The year, population of the state, and the age rate that has been standardized are the most prominent in predicting deaths by drug poisoning. The linear regression model that led me to this conclusion has a p-value of almost zero and an Adjusted R-Square of 88.14. This means the model predicts a good amount of the variance, and the variables are very significant. The residuals are very normally distributed around 0, but as the predictor variables get higher, the accuracy goes down. This answers my question, though the results are pretty boring.

Works Cited

NCHS - Drug Poisoning Mortality by State: United States | Data | Centers for Disease Control and Prevention. 4 June 2018, data.cdc.gov/National-Center-for-Health-Statistics/NCHS-Drug-Poisoning-Mortality-by-State-United-Stat/xbxb-epbu/about_data.

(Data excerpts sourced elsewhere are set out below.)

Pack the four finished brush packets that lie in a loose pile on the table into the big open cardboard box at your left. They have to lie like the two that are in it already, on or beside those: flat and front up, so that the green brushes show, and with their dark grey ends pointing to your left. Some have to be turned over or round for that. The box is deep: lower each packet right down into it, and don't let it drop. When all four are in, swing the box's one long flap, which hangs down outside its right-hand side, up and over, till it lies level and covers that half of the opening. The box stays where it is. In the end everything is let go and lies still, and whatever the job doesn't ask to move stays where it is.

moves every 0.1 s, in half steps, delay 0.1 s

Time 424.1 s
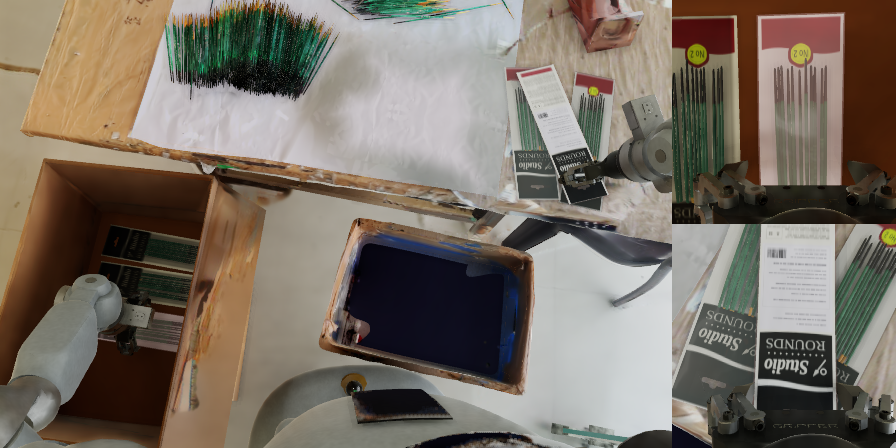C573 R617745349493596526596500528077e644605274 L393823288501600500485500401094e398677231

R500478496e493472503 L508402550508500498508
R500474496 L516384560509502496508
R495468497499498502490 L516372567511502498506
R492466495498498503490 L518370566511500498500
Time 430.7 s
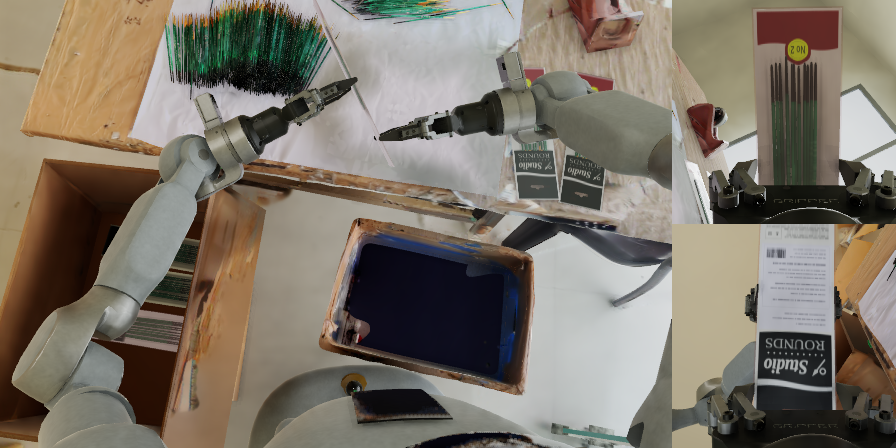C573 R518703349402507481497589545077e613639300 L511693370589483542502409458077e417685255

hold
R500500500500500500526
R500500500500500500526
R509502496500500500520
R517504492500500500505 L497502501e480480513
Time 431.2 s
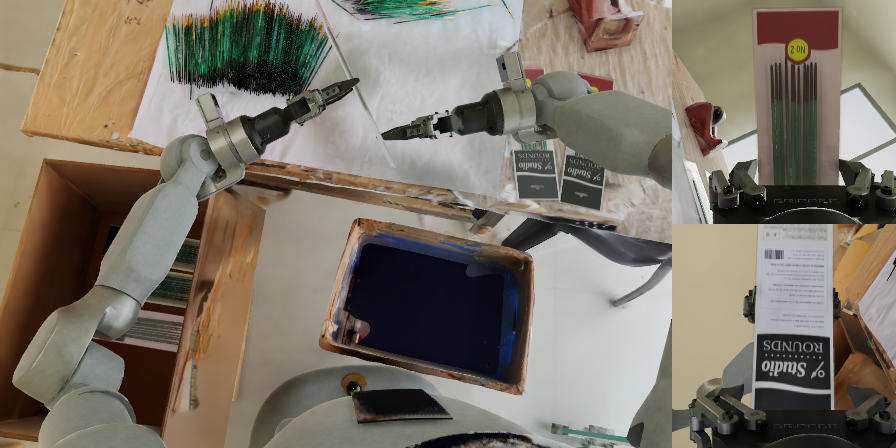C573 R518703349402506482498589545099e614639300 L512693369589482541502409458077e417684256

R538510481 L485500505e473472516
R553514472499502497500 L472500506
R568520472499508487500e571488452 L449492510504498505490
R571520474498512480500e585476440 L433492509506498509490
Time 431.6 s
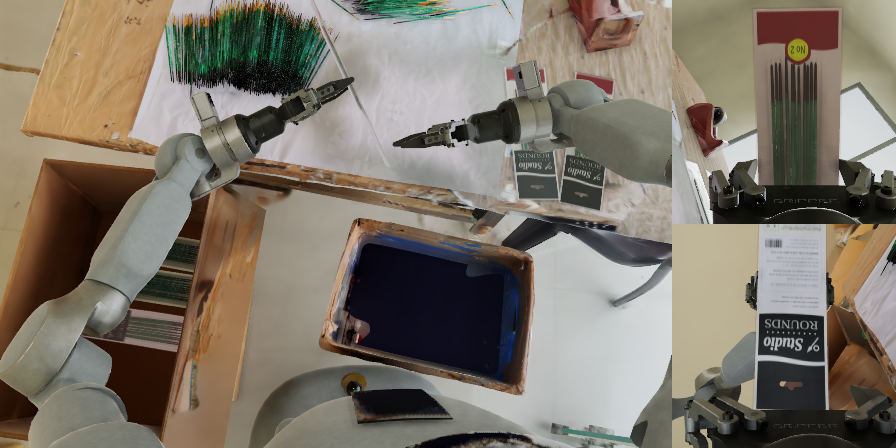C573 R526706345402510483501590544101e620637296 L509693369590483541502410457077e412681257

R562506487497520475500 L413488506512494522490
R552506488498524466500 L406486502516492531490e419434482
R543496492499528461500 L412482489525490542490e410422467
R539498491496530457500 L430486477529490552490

Poisoning/Prescription Drug Overdose. www.tn.gov/health/health-program-areas/fhw/injury-and-violence-prevention-programs/injury-topics/poisoning-prescription-drug-overdose.html.

————————————————————————

Extra information that isn’t a part of my project and is just here to fulfill my desire for irrelevant commentary.

And a deep sigh of relaxation comes from both me and the cat (Luna) currently sitting on my lap, who has bore witness to the entirety of this project. Granted, it was through a shaky view as she was almost always resting on my arm, which does need to be moving in order to code.

My father told me to do this:

library(car)

## Warning: package 'car' was built under R version 4.4.3

## Loading required package: carData

## Warning: package 'carData' was built under R version 4.4.3

## 
## Attaching package: 'car'

## The following object is masked from 'package:dplyr':
## 
##     recode

## The following object is masked from 'package:purrr':
## 
##     some

vif(lmModel)

## age_adjusted_rate              year        population 
##          1.539218          1.539763          1.000466

He is currently an economist for the government and used to work as a data analyst. He also teaches ECON at MC. His name is Kuo-liang Chang, or Matt Chang. You can find a picture of him with a single Google search. It’s kind of creepy.

According to him, this means that there is no particularly dominating variable, so yippie?

Photographic evidence of the Narcan for educational purposes I guess? I don’t think many people know what Narcan actually looks like.